Advertisers shelled out new record dollar amounts for 30-second spots at this year's Super Bowl, and as more ads feature current hits and emerging singles as their soundtrack, the Super Bowl has also grown into a top hit-making destination for the music industry too.
Advertisers are paying upwards of $3.7 million just to air their spot during the big game, and major synchs can fetch anywhere from $100,000 to upwards of $1 million, depending on the artist, number of territories airing the ad, the length of the commercial "flight," or airtime, and whether the song has been synched previously.
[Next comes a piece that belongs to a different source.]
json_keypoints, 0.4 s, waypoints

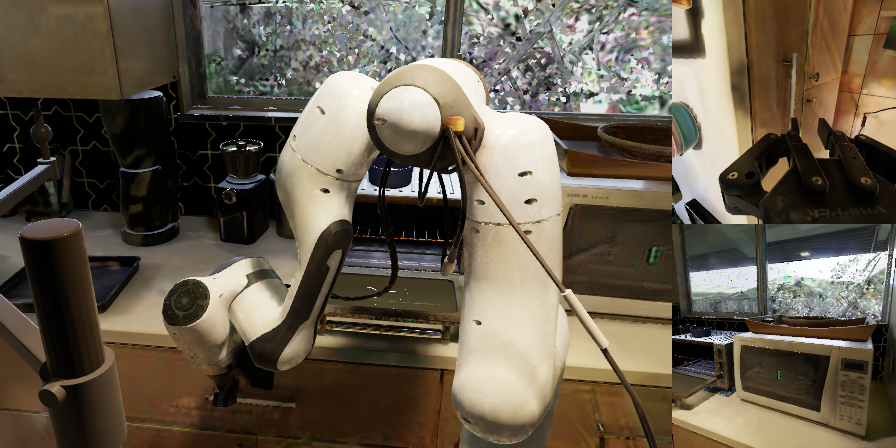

One synch likely on the upper tier of that spectrum is Fleetwood Mac's "Landslide," written by Stevie Nicks. The classic song was commercially licensed for the very first time for Budweiser's "Clydesdale" spot. "We knew she was very protective," Paul Chibe, Budweiser's VP of marketing, says of Nicks' tentative approach to synchs, "but when she saw the script she felt it was an appropriate presentation, that it was an elevation of the music and not something that would take away from it."
Fleetwood Mac‘s lovely, bittersweet 1975 song provides the soundtrack to Budweiser’s 2013 Super Bowl commercial. As Stevie Nicks sings of changes and regret and getting older, we watch a heart-tugging montage of scenes tracing the relationship of a Clydesdale (and his loving breeder) from birth up until the day the horse gets the call-up to the big leagues, parading around in front of the famous Budweiser wagon. The spot then cuts to three years later, with the breeder traveling to the big city just to see his old friend again, and… well, we won’t spoil the rest for you. It’s oddly touching (if a tad unrealistic).